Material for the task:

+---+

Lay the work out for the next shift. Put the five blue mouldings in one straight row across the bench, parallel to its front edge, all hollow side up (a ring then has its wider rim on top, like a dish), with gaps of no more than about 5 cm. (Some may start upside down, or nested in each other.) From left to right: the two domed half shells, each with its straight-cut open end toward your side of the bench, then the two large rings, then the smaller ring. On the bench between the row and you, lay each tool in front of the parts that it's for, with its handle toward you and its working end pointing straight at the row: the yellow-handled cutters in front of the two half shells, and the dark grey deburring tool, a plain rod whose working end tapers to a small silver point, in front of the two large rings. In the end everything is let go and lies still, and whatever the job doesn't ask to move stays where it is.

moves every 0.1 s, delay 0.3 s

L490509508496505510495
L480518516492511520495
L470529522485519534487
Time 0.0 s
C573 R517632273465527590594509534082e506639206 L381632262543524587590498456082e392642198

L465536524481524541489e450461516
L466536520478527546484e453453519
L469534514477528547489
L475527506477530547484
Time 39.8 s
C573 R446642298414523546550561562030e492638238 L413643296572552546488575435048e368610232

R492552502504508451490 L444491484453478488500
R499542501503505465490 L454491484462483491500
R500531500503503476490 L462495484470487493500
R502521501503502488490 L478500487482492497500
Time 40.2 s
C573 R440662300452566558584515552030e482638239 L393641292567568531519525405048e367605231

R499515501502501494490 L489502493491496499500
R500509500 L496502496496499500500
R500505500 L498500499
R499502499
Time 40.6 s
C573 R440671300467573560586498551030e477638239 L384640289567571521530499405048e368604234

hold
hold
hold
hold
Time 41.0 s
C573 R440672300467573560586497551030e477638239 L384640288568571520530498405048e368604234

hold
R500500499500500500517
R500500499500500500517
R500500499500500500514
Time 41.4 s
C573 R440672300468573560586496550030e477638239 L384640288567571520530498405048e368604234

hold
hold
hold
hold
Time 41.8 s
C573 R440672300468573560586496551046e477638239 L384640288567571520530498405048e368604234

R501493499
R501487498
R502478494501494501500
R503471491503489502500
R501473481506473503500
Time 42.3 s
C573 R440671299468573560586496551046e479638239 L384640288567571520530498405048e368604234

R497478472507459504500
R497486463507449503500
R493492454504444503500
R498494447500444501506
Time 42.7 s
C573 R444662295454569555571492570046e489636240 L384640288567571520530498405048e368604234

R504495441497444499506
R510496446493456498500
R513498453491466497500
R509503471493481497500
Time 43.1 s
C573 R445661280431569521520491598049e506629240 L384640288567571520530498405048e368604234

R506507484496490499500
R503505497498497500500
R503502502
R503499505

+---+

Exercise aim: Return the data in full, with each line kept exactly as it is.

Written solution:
Lay the work out for the next shift. Put the five blue mouldings in one straight row across the bench, parallel to its front edge, all hollow side up (a ring then has its wider rim on top, like a dish), with gaps of no more than about 5 cm. (Some may start upside down, or nested in each other.) From left to right: the two domed half shells, each with its straight-cut open end toward your side of the bench, then the two large rings, then the smaller ring. On the bench between the row and you, lay each tool in front of the parts that it's for, with its handle toward you and its working end pointing straight at the row: the yellow-handled cutters in front of the two half shells, and the dark grey deburring tool, a plain rod whose working end tapers to a small silver point, in front of the two large rings. In the end everything is let go and lies still, and whatever the job doesn't ask to move stays where it is.

moves every 0.1 s, delay 0.3 s

L490509508496505510495
L480518516492511520495
L470529522485519534487
Time 0.0 s
C573 R517632273465527590594509534082e506639206 L381632262543524587590498456082e392642198

L465536524481524541489e450461516
L466536520478527546484e453453519
L469534514477528547489
L475527506477530547484
Time 39.8 s
C573 R446642298414523546550561562030e492638238 L413643296572552546488575435048e368610232

R492552502504508451490 L444491484453478488500
R499542501503505465490 L454491484462483491500
R500531500503503476490 L462495484470487493500
R502521501503502488490 L478500487482492497500
Time 40.2 s
C573 R440662300452566558584515552030e482638239 L393641292567568531519525405048e367605231

R499515501502501494490 L489502493491496499500
R500509500 L496502496496499500500
R500505500 L498500499
R499502499
Time 40.6 s
C573 R440671300467573560586498551030e477638239 L384640289567571521530499405048e368604234

hold
hold
hold
hold
Time 41.0 s
C573 R440672300467573560586497551030e477638239 L384640288568571520530498405048e368604234

hold
R500500499500500500517
R500500499500500500517
R500500499500500500514
Time 41.4 s
C573 R440672300468573560586496550030e477638239 L384640288567571520530498405048e368604234

hold
hold
hold
hold
Time 41.8 s
C573 R440672300468573560586496551046e477638239 L384640288567571520530498405048e368604234

R501493499
R501487498
R502478494501494501500
R503471491503489502500
R501473481506473503500
Time 42.3 s
C573 R440671299468573560586496551046e479638239 L384640288567571520530498405048e368604234

R497478472507459504500
R497486463507449503500
R493492454504444503500
R498494447500444501506
Time 42.7 s
C573 R444662295454569555571492570046e489636240 L384640288567571520530498405048e368604234

R504495441497444499506
R510496446493456498500
R513498453491466497500
R509503471493481497500
Time 43.1 s
C573 R445661280431569521520491598049e506629240 L384640288567571520530498405048e368604234

R506507484496490499500
R503505497498497500500
R503502502
R503499505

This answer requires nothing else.